21,000 paths later, I think the word convergence game and this benchmark are probing something real about how language models organize knowledge. Prior work has studied static embedding geometry extensively. This probes navigation: whether models can traverse conceptual space consistently, and whether that traversal has geometric structure.

The answer is yes, with caveats. The coarse structure is consistent: every model has a measurable gait, every model navigates asymmetrically, every model shows bridge bottleneck behavior (though specific landmarks differ by scale). These properties replicate across 12 models from 11 independent training pipelines and hold up across protocol variations. The fine-grained mechanisms — why specific bridges survive perturbation, why Gemini fragments differently, why sadness is indestructible — resist every single-variable explanation I've tried.

The graveyard may be the real finding here. The benchmark maps the shape of what we can and can't predict about how language models think. We can predict the roads, but we can't predict the traffic.
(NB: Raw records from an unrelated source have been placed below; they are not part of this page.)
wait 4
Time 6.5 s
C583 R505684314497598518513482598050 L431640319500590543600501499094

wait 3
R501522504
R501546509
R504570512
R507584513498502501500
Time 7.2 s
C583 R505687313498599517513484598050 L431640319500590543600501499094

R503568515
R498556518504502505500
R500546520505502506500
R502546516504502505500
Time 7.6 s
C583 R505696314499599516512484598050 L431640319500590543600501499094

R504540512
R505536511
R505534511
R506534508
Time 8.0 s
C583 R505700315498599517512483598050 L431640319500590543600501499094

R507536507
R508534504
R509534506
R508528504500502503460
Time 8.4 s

~21,540 elicitations were collected between March 2-7, 2026, using 12 models (Claude Sonnet 4.6, GPT-5.2, Grok 4.1 Fast, Gemini 3 Flash, Qwen 3.5, MiniMax M2.5, Kimi K2.5, Llama 3.1 8B, DeepSeek V3.2, Mistral Large 3, Cohere Command A, Llama 4 Maverick) via OpenRouter. This benchmark extends the word convergence game (repo). The experimental pipeline (code, analysis, drafting) was built with heavy AI assistance; I designed the experiments and interpreted the results. The full dataset, and analysis code are available in the conceptual-topology-mapping-benchmark repository.